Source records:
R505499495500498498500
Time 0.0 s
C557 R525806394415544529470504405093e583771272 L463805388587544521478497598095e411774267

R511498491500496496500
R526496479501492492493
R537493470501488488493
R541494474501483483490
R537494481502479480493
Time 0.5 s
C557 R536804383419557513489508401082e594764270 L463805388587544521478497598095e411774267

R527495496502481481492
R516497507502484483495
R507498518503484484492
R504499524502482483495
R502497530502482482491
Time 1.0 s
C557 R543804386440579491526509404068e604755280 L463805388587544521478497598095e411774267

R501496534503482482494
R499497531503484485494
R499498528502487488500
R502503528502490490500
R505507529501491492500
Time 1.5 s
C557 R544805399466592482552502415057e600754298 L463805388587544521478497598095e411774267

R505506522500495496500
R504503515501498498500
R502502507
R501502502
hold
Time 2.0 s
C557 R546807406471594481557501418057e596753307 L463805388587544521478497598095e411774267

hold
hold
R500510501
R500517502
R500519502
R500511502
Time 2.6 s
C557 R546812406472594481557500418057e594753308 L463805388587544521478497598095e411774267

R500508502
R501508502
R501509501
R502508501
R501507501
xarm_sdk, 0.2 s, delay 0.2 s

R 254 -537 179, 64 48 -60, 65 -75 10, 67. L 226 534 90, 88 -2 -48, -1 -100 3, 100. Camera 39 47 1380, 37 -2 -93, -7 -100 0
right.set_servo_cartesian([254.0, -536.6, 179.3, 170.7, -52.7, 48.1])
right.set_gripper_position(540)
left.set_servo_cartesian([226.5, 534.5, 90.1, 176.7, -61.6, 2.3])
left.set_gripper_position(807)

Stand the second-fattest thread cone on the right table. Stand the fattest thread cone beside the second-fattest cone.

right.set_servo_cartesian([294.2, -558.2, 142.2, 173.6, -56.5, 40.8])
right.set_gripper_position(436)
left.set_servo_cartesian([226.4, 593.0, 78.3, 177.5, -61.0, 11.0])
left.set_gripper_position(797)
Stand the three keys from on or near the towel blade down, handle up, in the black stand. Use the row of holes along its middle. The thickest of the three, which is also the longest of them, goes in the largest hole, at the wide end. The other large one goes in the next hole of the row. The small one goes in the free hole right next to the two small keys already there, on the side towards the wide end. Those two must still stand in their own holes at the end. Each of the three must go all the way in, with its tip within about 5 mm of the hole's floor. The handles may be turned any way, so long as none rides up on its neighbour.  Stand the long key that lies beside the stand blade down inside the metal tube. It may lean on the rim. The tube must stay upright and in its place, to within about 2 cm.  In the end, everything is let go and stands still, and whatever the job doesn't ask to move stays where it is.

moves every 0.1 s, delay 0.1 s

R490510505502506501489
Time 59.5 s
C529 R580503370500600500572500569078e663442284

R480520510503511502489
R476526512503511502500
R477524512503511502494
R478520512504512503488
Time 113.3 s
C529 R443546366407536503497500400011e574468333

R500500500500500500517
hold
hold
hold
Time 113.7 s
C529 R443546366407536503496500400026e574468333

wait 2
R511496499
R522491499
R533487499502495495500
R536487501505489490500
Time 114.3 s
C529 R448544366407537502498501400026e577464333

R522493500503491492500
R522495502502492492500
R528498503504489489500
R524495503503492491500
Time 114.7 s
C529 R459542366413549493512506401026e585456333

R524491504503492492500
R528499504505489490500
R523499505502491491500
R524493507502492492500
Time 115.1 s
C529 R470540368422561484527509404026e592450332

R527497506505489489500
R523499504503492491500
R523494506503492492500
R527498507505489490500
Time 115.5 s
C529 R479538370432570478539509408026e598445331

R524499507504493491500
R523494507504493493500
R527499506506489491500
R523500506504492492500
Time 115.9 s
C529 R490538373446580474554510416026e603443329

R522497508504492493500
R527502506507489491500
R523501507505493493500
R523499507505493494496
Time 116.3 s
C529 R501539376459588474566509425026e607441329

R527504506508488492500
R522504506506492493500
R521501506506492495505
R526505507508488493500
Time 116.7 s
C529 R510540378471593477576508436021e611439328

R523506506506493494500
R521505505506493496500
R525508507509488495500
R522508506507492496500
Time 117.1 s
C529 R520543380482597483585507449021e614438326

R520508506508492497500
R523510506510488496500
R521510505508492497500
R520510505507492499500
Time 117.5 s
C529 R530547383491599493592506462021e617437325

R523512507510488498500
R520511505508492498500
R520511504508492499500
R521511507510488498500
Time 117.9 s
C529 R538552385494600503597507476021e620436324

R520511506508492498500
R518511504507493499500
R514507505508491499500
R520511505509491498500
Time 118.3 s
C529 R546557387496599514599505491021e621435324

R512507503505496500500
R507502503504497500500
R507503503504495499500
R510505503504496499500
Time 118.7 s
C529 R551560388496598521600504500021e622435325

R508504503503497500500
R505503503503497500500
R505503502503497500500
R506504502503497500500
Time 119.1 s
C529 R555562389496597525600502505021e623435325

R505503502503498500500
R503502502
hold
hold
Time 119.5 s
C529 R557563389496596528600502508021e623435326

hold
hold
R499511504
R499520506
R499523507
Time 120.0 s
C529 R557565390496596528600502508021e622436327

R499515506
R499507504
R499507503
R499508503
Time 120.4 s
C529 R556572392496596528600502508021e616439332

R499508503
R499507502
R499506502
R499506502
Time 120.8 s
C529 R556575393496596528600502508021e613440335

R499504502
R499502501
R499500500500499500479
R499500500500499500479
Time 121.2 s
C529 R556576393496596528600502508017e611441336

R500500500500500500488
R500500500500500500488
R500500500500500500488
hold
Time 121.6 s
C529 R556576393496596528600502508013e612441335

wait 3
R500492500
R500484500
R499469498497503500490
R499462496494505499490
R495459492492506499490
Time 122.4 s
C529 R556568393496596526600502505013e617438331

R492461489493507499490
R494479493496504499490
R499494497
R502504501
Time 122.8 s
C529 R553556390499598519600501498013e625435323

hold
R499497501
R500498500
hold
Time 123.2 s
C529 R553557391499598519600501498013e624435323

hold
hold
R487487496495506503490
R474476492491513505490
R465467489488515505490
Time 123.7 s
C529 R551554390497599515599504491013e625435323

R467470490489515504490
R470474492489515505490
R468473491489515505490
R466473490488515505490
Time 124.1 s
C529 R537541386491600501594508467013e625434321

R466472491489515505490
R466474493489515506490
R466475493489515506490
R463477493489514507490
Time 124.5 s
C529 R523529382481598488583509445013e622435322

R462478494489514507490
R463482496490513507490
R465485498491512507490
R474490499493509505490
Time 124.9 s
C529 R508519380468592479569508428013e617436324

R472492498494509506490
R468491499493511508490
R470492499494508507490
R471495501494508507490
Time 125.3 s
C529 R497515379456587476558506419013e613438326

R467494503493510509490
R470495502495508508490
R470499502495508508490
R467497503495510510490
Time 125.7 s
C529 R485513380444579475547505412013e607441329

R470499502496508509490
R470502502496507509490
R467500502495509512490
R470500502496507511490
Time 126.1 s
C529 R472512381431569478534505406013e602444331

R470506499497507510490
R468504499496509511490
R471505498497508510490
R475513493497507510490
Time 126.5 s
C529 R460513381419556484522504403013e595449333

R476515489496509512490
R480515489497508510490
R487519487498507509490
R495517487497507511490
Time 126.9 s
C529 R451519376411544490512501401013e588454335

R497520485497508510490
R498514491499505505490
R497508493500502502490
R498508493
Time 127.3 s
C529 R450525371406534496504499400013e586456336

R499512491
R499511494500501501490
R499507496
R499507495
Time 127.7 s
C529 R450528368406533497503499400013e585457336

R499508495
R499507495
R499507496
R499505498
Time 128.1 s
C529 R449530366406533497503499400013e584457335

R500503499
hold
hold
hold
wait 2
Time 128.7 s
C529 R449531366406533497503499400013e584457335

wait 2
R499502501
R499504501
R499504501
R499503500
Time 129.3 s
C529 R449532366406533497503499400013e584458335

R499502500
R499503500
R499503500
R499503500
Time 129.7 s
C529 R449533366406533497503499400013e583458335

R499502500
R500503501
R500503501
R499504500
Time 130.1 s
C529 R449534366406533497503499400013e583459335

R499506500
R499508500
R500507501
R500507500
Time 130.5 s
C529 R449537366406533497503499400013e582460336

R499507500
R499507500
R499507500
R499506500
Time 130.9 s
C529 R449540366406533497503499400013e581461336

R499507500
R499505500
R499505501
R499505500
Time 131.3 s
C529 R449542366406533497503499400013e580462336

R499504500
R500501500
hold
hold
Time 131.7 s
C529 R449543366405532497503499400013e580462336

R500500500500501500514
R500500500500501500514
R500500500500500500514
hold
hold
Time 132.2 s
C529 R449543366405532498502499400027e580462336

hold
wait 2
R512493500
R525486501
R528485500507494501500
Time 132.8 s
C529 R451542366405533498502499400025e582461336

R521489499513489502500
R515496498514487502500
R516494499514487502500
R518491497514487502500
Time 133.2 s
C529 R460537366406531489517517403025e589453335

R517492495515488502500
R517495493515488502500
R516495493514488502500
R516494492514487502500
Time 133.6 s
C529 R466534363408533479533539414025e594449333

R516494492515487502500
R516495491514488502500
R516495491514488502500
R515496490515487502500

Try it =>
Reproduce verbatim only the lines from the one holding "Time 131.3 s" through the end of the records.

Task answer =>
Time 131.3 s
C529 R449542366406533497503499400013e580462336

R499504500
R500501500
hold
hold
Time 131.7 s
C529 R449543366405532497503499400013e580462336

R500500500500501500514
R500500500500501500514
R500500500500500500514
hold
hold
Time 132.2 s
C529 R449543366405532498502499400027e580462336

hold
wait 2
R512493500
R525486501
R528485500507494501500
Time 132.8 s
C529 R451542366405533498502499400025e582461336

R521489499513489502500
R515496498514487502500
R516494499514487502500
R518491497514487502500
Time 133.2 s
C529 R460537366406531489517517403025e589453335

R517492495515488502500
R517495493515488502500
R516495493514488502500
R516494492514487502500
Time 133.6 s
C529 R466534363408533479533539414025e594449333

R516494492515487502500
R516495491514488502500
R516495491514488502500
R515496490515487502500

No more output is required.